To combat this issue, the CDC has identified seven core elements of effective stewardship programs that are now followed by 76% of U.S. hospitals. This number has doubled since 2014 and is a commendable improvement. Yet, we remain off target from achieving a national goal of 100% adherence by 2020. And action domestically will not be enough.

Stewardship programs must also be implemented in coordination with international governments and health agencies. I am proud that earlier this year, the Stanford Antimicrobial Safety and Sustainability program was designated as a World Health Organization collaborating center. This first-of-its-kind designation is intended to strengthen the capacity of nations to implement antibiotic stewardship programs globally.
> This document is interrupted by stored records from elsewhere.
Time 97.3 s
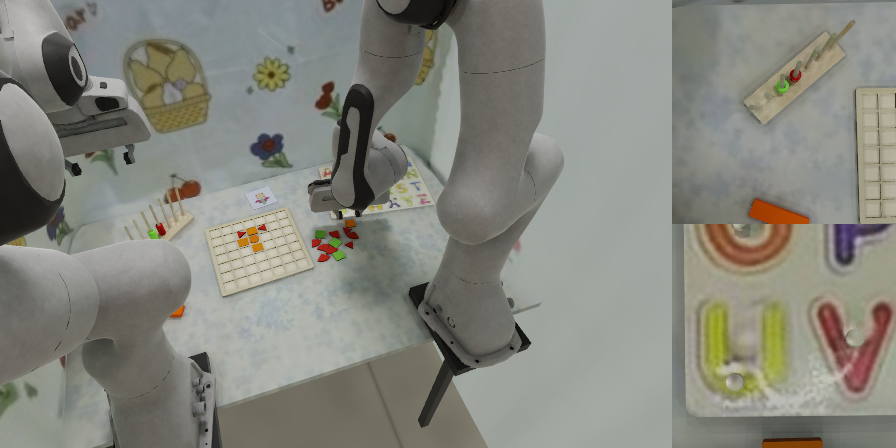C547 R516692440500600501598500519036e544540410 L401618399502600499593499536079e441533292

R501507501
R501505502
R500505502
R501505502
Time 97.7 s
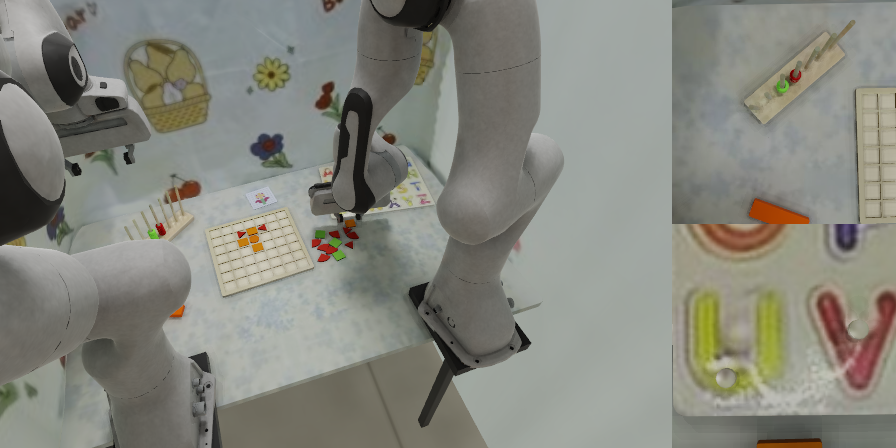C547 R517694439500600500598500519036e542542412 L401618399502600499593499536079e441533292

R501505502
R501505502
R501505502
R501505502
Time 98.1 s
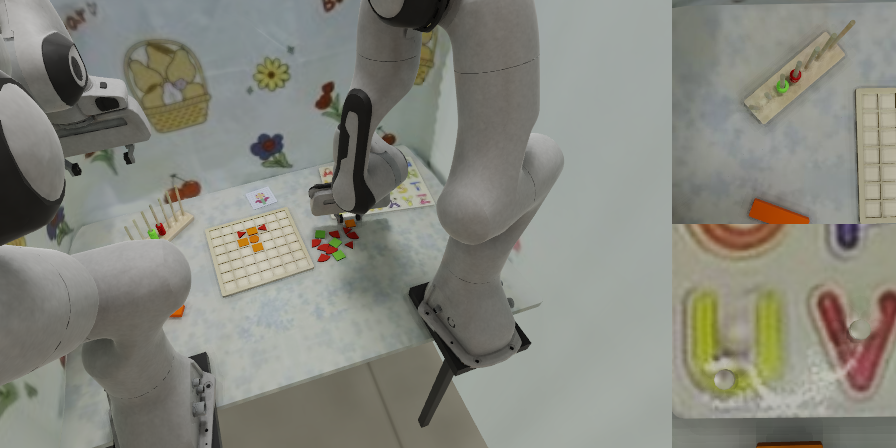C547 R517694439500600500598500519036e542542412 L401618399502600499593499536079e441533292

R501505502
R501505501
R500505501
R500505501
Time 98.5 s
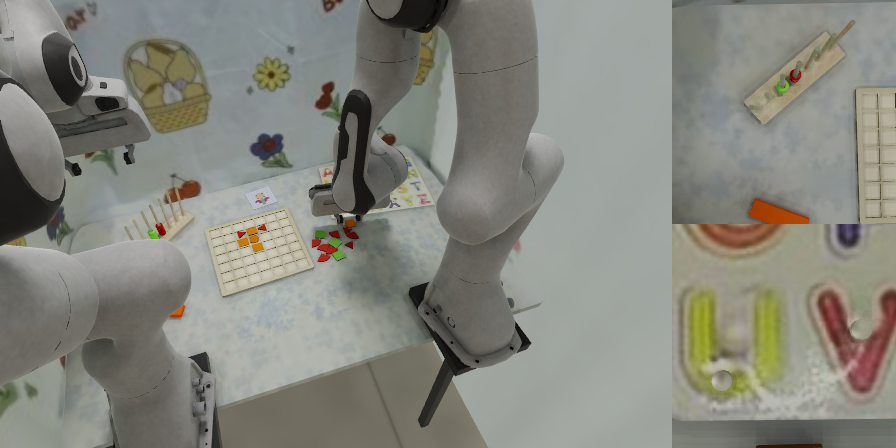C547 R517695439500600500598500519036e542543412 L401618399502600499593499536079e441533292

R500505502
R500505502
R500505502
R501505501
The public also bears some responsibility. Too often, doctors encounter patients who persistently demand antibiotics despite not needing them. Studies show that, unfortunately, this works. When doctors feel pressure to be responsive, they prescribe more antibiotics. This is especially true at a time when more doctors are being reviewed and rated online by their patients. 

We must get ahead of the problem by investing in vigorous public health programs to educate people about the risks of antibiotic overuse. Changing patient behavior will not be easy, but successes with tobacco and seat belts prove that it is possible.

In our evolutionary arms race with bacteria, we need to fight smarter. In large part, that means changing the behaviors that have exacerbated the problem before us. As we enter a period marked by incredible advances in biomedicine, we must not squander the successes and progress we have made by losing sight of an issue that is still within our control. 

There is still time for us to prevent our past from becoming the future.